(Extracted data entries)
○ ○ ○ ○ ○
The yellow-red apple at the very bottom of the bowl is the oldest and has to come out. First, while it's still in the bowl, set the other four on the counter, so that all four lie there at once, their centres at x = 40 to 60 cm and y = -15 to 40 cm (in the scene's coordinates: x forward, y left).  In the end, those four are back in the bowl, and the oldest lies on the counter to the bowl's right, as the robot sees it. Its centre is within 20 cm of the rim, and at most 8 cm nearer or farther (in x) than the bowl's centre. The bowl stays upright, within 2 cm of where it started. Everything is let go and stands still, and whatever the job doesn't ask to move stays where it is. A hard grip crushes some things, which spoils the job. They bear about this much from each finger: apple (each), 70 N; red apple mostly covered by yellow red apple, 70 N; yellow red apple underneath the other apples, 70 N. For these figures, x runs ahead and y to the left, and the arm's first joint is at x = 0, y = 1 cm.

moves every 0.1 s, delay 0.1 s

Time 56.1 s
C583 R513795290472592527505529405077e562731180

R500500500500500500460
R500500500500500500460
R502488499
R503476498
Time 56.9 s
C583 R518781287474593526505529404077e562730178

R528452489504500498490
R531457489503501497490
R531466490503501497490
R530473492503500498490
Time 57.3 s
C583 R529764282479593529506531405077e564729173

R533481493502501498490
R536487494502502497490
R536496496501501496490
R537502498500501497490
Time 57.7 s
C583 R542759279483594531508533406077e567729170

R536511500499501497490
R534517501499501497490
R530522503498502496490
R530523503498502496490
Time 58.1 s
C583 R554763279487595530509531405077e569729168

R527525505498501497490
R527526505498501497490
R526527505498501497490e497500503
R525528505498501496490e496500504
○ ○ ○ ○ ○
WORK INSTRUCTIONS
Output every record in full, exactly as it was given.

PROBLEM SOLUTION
The yellow-red apple at the very bottom of the bowl is the oldest and has to come out. First, while it's still in the bowl, set the other four on the counter, so that all four lie there at once, their centres at x = 40 to 60 cm and y = -15 to 40 cm (in the scene's coordinates: x forward, y left).  In the end, those four are back in the bowl, and the oldest lies on the counter to the bowl's right, as the robot sees it. Its centre is within 20 cm of the rim, and at most 8 cm nearer or farther (in x) than the bowl's centre. The bowl stays upright, within 2 cm of where it started. Everything is let go and stands still, and whatever the job doesn't ask to move stays where it is. A hard grip crushes some things, which spoils the job. They bear about this much from each finger: apple (each), 70 N; red apple mostly covered by yellow red apple, 70 N; yellow red apple underneath the other apples, 70 N. For these figures, x runs ahead and y to the left, and the arm's first joint is at x = 0, y = 1 cm.

moves every 0.1 s, delay 0.1 s

Time 56.1 s
C583 R513795290472592527505529405077e562731180

R500500500500500500460
R500500500500500500460
R502488499
R503476498
Time 56.9 s
C583 R518781287474593526505529404077e562730178

R528452489504500498490
R531457489503501497490
R531466490503501497490
R530473492503500498490
Time 57.3 s
C583 R529764282479593529506531405077e564729173

R533481493502501498490
R536487494502502497490
R536496496501501496490
R537502498500501497490
Time 57.7 s
C583 R542759279483594531508533406077e567729170

R536511500499501497490
R534517501499501497490
R530522503498502496490
R530523503498502496490
Time 58.1 s
C583 R554763279487595530509531405077e569729168

R527525505498501497490
R527526505498501497490
R526527505498501497490e497500503
R525528505498501496490e496500504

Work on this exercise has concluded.